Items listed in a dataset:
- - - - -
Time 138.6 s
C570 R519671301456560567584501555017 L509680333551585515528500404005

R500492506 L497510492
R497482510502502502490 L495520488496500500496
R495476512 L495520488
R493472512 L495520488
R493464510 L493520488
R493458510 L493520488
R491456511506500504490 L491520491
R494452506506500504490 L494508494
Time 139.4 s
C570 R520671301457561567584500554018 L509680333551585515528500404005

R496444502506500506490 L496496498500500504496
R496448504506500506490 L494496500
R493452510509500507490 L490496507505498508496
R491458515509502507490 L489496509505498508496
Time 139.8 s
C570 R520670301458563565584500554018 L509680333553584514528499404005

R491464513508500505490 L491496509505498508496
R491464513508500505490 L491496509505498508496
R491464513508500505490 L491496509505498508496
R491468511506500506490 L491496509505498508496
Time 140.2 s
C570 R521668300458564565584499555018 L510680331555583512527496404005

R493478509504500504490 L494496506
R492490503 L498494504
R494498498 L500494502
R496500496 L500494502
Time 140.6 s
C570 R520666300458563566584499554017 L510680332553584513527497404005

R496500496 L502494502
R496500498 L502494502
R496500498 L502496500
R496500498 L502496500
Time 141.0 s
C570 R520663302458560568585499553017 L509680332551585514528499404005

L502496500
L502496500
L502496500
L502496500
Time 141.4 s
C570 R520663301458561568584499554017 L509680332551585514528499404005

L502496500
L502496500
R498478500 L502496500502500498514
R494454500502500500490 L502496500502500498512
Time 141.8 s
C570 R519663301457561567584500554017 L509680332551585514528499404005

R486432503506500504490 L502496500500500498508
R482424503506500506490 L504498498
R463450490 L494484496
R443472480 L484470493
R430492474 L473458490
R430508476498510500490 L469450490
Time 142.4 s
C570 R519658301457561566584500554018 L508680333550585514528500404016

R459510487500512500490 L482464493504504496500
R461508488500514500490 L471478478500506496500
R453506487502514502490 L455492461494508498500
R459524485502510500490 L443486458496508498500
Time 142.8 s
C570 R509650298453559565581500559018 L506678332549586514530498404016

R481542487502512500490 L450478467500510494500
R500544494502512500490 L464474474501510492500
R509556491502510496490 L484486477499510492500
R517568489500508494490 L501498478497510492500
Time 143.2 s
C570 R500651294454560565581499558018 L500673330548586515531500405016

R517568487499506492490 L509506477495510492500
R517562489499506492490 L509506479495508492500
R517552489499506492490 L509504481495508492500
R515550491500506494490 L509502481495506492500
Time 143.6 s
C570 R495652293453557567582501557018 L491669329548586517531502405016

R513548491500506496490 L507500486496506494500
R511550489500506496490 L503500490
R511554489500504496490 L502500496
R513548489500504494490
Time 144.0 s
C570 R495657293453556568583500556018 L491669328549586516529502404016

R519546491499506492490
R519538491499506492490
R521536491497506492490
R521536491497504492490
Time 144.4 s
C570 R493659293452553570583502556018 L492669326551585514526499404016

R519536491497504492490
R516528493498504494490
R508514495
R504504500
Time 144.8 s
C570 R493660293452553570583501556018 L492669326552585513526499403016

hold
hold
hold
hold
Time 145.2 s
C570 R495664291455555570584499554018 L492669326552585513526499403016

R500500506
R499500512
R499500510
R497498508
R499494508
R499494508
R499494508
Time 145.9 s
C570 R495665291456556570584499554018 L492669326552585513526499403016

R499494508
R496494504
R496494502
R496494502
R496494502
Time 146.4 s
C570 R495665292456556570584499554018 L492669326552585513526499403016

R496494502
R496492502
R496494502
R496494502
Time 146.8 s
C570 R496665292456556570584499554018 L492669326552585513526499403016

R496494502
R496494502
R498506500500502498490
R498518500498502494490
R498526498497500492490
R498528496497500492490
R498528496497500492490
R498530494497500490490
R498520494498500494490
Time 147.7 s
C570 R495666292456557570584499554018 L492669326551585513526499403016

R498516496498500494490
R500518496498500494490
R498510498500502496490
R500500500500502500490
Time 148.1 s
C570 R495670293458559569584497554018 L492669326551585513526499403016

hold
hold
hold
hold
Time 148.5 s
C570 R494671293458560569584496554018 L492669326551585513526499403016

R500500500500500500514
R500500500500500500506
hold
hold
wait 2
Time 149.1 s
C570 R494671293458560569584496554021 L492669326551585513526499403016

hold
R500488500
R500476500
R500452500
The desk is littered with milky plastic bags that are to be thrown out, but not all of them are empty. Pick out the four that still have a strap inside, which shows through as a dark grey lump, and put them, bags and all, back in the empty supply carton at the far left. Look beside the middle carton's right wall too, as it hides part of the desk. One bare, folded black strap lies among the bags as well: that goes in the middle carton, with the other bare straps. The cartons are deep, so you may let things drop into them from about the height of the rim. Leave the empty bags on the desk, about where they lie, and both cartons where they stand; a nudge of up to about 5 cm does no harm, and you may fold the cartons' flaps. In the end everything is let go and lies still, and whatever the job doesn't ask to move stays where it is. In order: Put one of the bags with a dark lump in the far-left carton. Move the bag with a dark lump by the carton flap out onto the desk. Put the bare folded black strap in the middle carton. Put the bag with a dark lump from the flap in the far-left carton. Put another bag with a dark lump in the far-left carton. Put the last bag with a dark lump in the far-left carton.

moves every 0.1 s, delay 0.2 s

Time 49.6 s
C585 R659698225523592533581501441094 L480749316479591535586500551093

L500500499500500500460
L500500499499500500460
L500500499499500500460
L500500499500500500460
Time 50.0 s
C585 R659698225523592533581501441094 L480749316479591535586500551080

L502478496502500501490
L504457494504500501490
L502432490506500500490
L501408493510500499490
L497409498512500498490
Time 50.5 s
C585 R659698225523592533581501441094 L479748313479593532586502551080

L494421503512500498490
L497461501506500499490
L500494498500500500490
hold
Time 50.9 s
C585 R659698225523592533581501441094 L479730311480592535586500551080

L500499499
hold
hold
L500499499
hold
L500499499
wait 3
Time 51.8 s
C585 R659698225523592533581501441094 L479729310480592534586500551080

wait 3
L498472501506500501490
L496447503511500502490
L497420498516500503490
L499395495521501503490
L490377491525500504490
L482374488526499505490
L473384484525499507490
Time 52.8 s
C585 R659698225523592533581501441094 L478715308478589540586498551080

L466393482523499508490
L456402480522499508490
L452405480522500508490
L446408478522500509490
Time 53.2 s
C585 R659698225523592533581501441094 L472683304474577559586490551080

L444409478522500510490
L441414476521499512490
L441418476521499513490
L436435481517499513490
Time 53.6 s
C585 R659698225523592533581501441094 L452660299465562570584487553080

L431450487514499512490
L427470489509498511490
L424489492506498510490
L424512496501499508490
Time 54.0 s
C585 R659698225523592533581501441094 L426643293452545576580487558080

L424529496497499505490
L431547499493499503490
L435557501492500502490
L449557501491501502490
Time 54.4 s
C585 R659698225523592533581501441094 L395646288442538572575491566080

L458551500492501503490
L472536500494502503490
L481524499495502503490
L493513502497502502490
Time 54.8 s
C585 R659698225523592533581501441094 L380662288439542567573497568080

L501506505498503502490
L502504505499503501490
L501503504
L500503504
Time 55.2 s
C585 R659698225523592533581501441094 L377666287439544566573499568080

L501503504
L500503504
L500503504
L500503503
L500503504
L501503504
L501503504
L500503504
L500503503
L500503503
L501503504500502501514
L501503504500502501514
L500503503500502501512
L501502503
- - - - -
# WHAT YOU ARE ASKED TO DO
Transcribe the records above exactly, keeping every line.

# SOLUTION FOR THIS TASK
Time 138.6 s
C570 R519671301456560567584501555017 L509680333551585515528500404005

R500492506 L497510492
R497482510502502502490 L495520488496500500496
R495476512 L495520488
R493472512 L495520488
R493464510 L493520488
R493458510 L493520488
R491456511506500504490 L491520491
R494452506506500504490 L494508494
Time 139.4 s
C570 R520671301457561567584500554018 L509680333551585515528500404005

R496444502506500506490 L496496498500500504496
R496448504506500506490 L494496500
R493452510509500507490 L490496507505498508496
R491458515509502507490 L489496509505498508496
Time 139.8 s
C570 R520670301458563565584500554018 L509680333553584514528499404005

R491464513508500505490 L491496509505498508496
R491464513508500505490 L491496509505498508496
R491464513508500505490 L491496509505498508496
R491468511506500506490 L491496509505498508496
Time 140.2 s
C570 R521668300458564565584499555018 L510680331555583512527496404005

R493478509504500504490 L494496506
R492490503 L498494504
R494498498 L500494502
R496500496 L500494502
Time 140.6 s
C570 R520666300458563566584499554017 L510680332553584513527497404005

R496500496 L502494502
R496500498 L502494502
R496500498 L502496500
R496500498 L502496500
Time 141.0 s
C570 R520663302458560568585499553017 L509680332551585514528499404005

L502496500
L502496500
L502496500
L502496500
Time 141.4 s
C570 R520663301458561568584499554017 L509680332551585514528499404005

L502496500
L502496500
R498478500 L502496500502500498514
R494454500502500500490 L502496500502500498512
Time 141.8 s
C570 R519663301457561567584500554017 L509680332551585514528499404005

R486432503506500504490 L502496500500500498508
R482424503506500506490 L504498498
R463450490 L494484496
R443472480 L484470493
R430492474 L473458490
R430508476498510500490 L469450490
Time 142.4 s
C570 R519658301457561566584500554018 L508680333550585514528500404016

R459510487500512500490 L482464493504504496500
R461508488500514500490 L471478478500506496500
R453506487502514502490 L455492461494508498500
R459524485502510500490 L443486458496508498500
Time 142.8 s
C570 R509650298453559565581500559018 L506678332549586514530498404016

R481542487502512500490 L450478467500510494500
R500544494502512500490 L464474474501510492500
R509556491502510496490 L484486477499510492500
R517568489500508494490 L501498478497510492500
Time 143.2 s
C570 R500651294454560565581499558018 L500673330548586515531500405016

R517568487499506492490 L509506477495510492500
R517562489499506492490 L509506479495508492500
R517552489499506492490 L509504481495508492500
R515550491500506494490 L509502481495506492500
Time 143.6 s
C570 R495652293453557567582501557018 L491669329548586517531502405016

R513548491500506496490 L507500486496506494500
R511550489500506496490 L503500490
R511554489500504496490 L502500496
R513548489500504494490
Time 144.0 s
C570 R495657293453556568583500556018 L491669328549586516529502404016

R519546491499506492490
R519538491499506492490
R521536491497506492490
R521536491497504492490
Time 144.4 s
C570 R493659293452553570583502556018 L492669326551585514526499404016

R519536491497504492490
R516528493498504494490
R508514495
R504504500
Time 144.8 s
C570 R493660293452553570583501556018 L492669326552585513526499403016

hold
hold
hold
hold
Time 145.2 s
C570 R495664291455555570584499554018 L492669326552585513526499403016

R500500506
R499500512
R499500510
R497498508
R499494508
R499494508
R499494508
Time 145.9 s
C570 R495665291456556570584499554018 L492669326552585513526499403016

R499494508
R496494504
R496494502
R496494502
R496494502
Time 146.4 s
C570 R495665292456556570584499554018 L492669326552585513526499403016

R496494502
R496492502
R496494502
R496494502
Time 146.8 s
C570 R496665292456556570584499554018 L492669326552585513526499403016

R496494502
R496494502
R498506500500502498490
R498518500498502494490
R498526498497500492490
R498528496497500492490
R498528496497500492490
R498530494497500490490
R498520494498500494490
Time 147.7 s
C570 R495666292456557570584499554018 L492669326551585513526499403016

R498516496498500494490
R500518496498500494490
R498510498500502496490
R500500500500502500490
Time 148.1 s
C570 R495670293458559569584497554018 L492669326551585513526499403016

hold
hold
hold
hold
Time 148.5 s
C570 R494671293458560569584496554018 L492669326551585513526499403016

R500500500500500500514
R500500500500500500506
hold
hold
wait 2
Time 149.1 s
C570 R494671293458560569584496554021 L492669326551585513526499403016

hold
R500488500
R500476500
R500452500
The desk is littered with milky plastic bags that are to be thrown out, but not all of them are empty. Pick out the four that still have a strap inside, which shows through as a dark grey lump, and put them, bags and all, back in the empty supply carton at the far left. Look beside the middle carton's right wall too, as it hides part of the desk. One bare, folded black strap lies among the bags as well: that goes in the middle carton, with the other bare straps. The cartons are deep, so you may let things drop into them from about the height of the rim. Leave the empty bags on the desk, about where they lie, and both cartons where they stand; a nudge of up to about 5 cm does no harm, and you may fold the cartons' flaps. In the end everything is let go and lies still, and whatever the job doesn't ask to move stays where it is. In order: Put one of the bags with a dark lump in the far-left carton. Move the bag with a dark lump by the carton flap out onto the desk. Put the bare folded black strap in the middle carton. Put the bag with a dark lump from the flap in the far-left carton. Put another bag with a dark lump in the far-left carton. Put the last bag with a dark lump in the far-left carton.

moves every 0.1 s, delay 0.2 s

Time 49.6 s
C585 R659698225523592533581501441094 L480749316479591535586500551093

L500500499500500500460
L500500499499500500460
L500500499499500500460
L500500499500500500460
Time 50.0 s
C585 R659698225523592533581501441094 L480749316479591535586500551080

L502478496502500501490
L504457494504500501490
L502432490506500500490
L501408493510500499490
L497409498512500498490
Time 50.5 s
C585 R659698225523592533581501441094 L479748313479593532586502551080

L494421503512500498490
L497461501506500499490
L500494498500500500490
hold
Time 50.9 s
C585 R659698225523592533581501441094 L479730311480592535586500551080

L500499499
hold
hold
L500499499
hold
L500499499
wait 3
Time 51.8 s
C585 R659698225523592533581501441094 L479729310480592534586500551080

wait 3
L498472501506500501490
L496447503511500502490
L497420498516500503490
L499395495521501503490
L490377491525500504490
L482374488526499505490
L473384484525499507490
Time 52.8 s
C585 R659698225523592533581501441094 L478715308478589540586498551080

L466393482523499508490
L456402480522499508490
L452405480522500508490
L446408478522500509490
Time 53.2 s
C585 R659698225523592533581501441094 L472683304474577559586490551080

L444409478522500510490
L441414476521499512490
L441418476521499513490
L436435481517499513490
Time 53.6 s
C585 R659698225523592533581501441094 L452660299465562570584487553080

L431450487514499512490
L427470489509498511490
L424489492506498510490
L424512496501499508490
Time 54.0 s
C585 R659698225523592533581501441094 L426643293452545576580487558080

L424529496497499505490
L431547499493499503490
L435557501492500502490
L449557501491501502490
Time 54.4 s
C585 R659698225523592533581501441094 L395646288442538572575491566080

L458551500492501503490
L472536500494502503490
L481524499495502503490
L493513502497502502490
Time 54.8 s
C585 R659698225523592533581501441094 L380662288439542567573497568080

L501506505498503502490
L502504505499503501490
L501503504
L500503504
Time 55.2 s
C585 R659698225523592533581501441094 L377666287439544566573499568080

L501503504
L500503504
L500503504
L500503503
L500503504
L501503504
L501503504
L500503504
L500503503
L500503503
L501503504500502501514
L501503504500502501514
L500503503500502501512
L501502503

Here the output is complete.